Più di una volta avevamo pensato di abbandonare tutto. Eppure,
nel medesimo istante, tutti quei fallimenti non facevano che alimentare
in noi il vento della passione, della sfida all’inimmaginabile.
Quando il timer al quarzo lanciò il segnale sonoro, ero dall’altra
parte del laboratorio indaffarato nella preparazione di una soluzione
salina.
Non avevo motivi particolari per pensare che quella volta avrei ottenuto
un riscontro significativamente diverso dagli altri, se non per un innato
ottimismo - che in alcune occasioni perfino io facevo fatica a comprendere
- e una perseverante fiducia nel mio metodo di lavoro. Era il fatto che
quel giorno mi sentivo addosso una strana sensazione, un malessere fisico
difficilmente collocabile tra il ventaglio di risposte scontate all’inquietudine
mentale. Per cui, solo per caso, contrariamente alle mie abitudini non
corsi ai margini del bancone di lavoro per buttare immediato l’occhio.
Piuttosto mi ci avvicinai lentamente, con cautela.
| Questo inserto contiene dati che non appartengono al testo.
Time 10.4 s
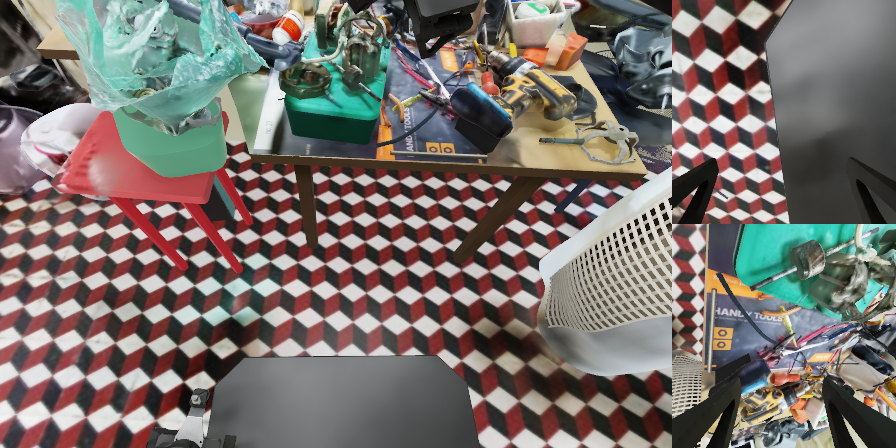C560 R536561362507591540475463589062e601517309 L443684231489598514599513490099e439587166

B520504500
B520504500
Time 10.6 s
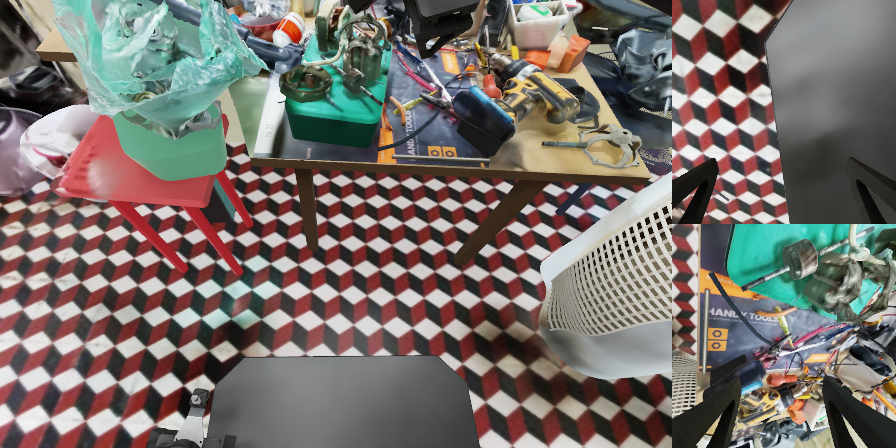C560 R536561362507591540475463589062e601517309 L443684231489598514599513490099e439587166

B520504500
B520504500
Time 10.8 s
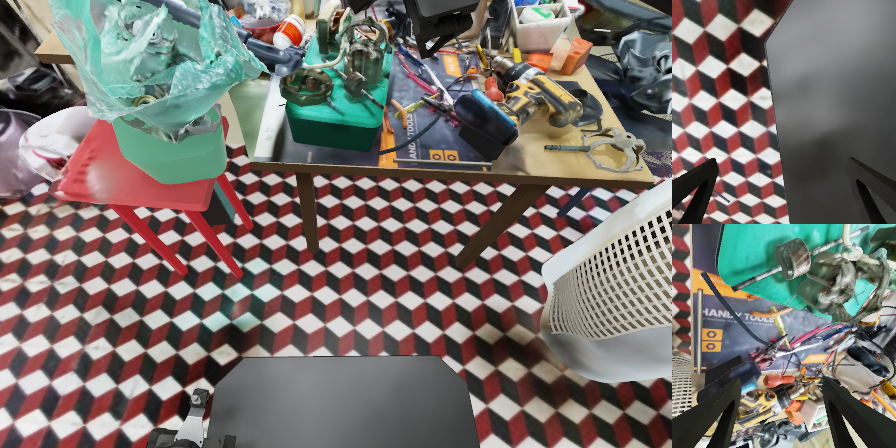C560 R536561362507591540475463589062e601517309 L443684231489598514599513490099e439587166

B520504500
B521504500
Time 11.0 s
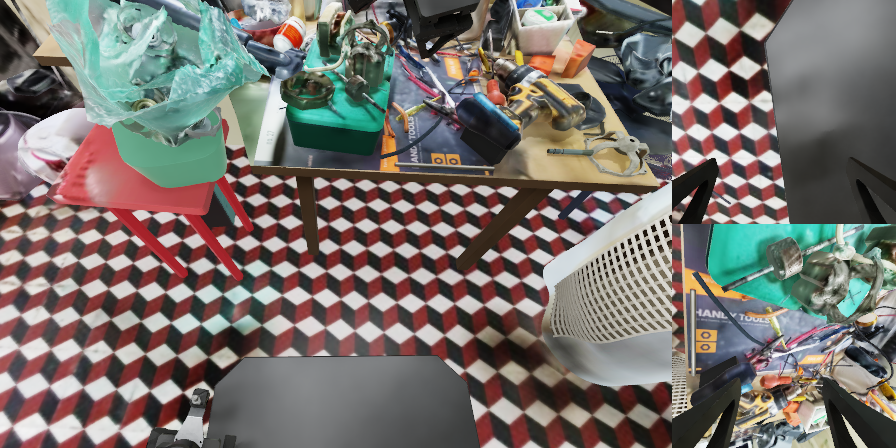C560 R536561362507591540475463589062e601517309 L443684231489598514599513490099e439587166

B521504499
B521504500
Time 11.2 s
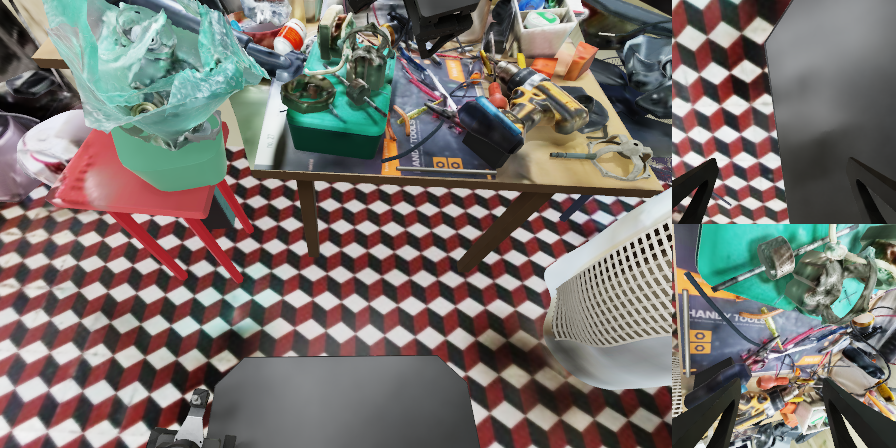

Certo è che non appena lo sguardo si posò sulla colorazione
blu indaco del pozzetto di semina mi si annebbiò la vista; una
patina umida, quasi viscosa, rese sfocata e tremolante l’immagine
che stavo cercando da una vita.
Mi sedetti con movimenti controllati sullo sgabello, cercandolo con la
mano. Asciugai gli occhi con la manica del camice e restai incredulo a
meditare, le pupille incollate a quel pezzetto di plastica. Mi dimenticai
perfino di fissare la reazione con l’acido solforico. Un passaggio
fondamentale che avrebbe consentito alla sfumatura di non svanire nei
minuti successivi, e di sancire quindi il positivo epilogo di una decennale
battaglia scientifica.
Ma tutto questo non aveva importanza ora. Ogni singola operazione del
processo era indelebilmente impressa nella mia mente. Sarebbe stata semplice
routine il riprodurle. Ciò che contava adesso era l’accaduto.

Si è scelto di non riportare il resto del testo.